As many people at McClatchy know, Mrs. Wong is the HISP director and teacher for the program and Mr. Wong is also a HISP teacher. So in a sense, she’s not only his colleague and wife, but also his boss, and if there were any complaints about Mr. Wong, Mrs. Wong would be the one to address those issues with him.

Mrs. Wong admits, “It is sometimes awkward giving him suggestions, but it doesn’t create problems, I have to treat him like the other eleven HISP teachers, and I do, so it’s not an issue.”

Mr. Wong responded by saying that he does listen to the suggestions, but it depends on the stitution if he actually makes a change.

Usually when adults come home from work they let go of what happened and unwind. But this isn’t the case when both you and your spouse are teachers at the same school.

Mr. Wong hates when work takes over his home life, he said “She’s always on her laptop, but I understand as a dedicated teacher, my wife’s dedication.”

They both said they enjoy working together for reasons like this. They understand what the other one is going through because they both teach at the same school, which they believe strengthens their relationship.

Mrs. Jablonski and Mr. Tagg both agreed that they do talk about work a lot at home, but they don’t really talk about the work aspect. They mostly talk about students. Imagine, your teachers coming home and talking about how you failed that test or that dumb comment you made in class.  However they both stated that they like sharing students, not so they can complain about them, but so they can share funny stories of things that happen in class.

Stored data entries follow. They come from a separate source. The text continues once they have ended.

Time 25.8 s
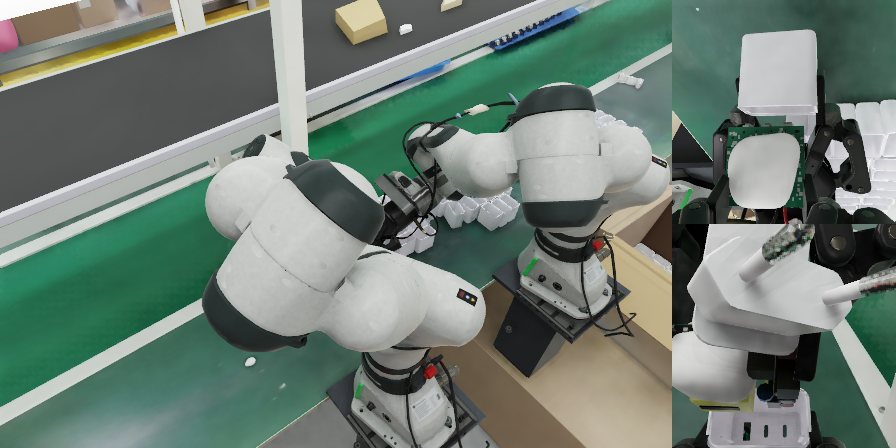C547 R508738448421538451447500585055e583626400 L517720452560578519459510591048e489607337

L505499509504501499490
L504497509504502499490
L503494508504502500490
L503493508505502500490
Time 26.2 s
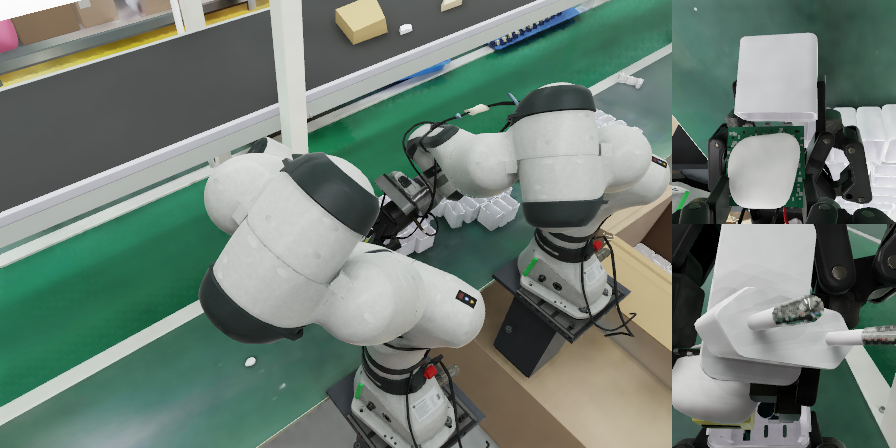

Sometimes it’s perfectly healthy to get some individual alone time. And our power couples love their alone time. Mr. Wong has his golf, Mr. Tagg has his band and Mrs. Jablonski and Mrs. Wong said they like travelling alone or with some friends.

“She encourages me to golf because I think she gets annoyed with me,” said Mr. Wong jokingly.

One thing that the power couples agreed on is that if they had the choice to continue working together or to work separately, they would all chose to continue working together. They agreed that working together makes them closer and strengthens their relationship.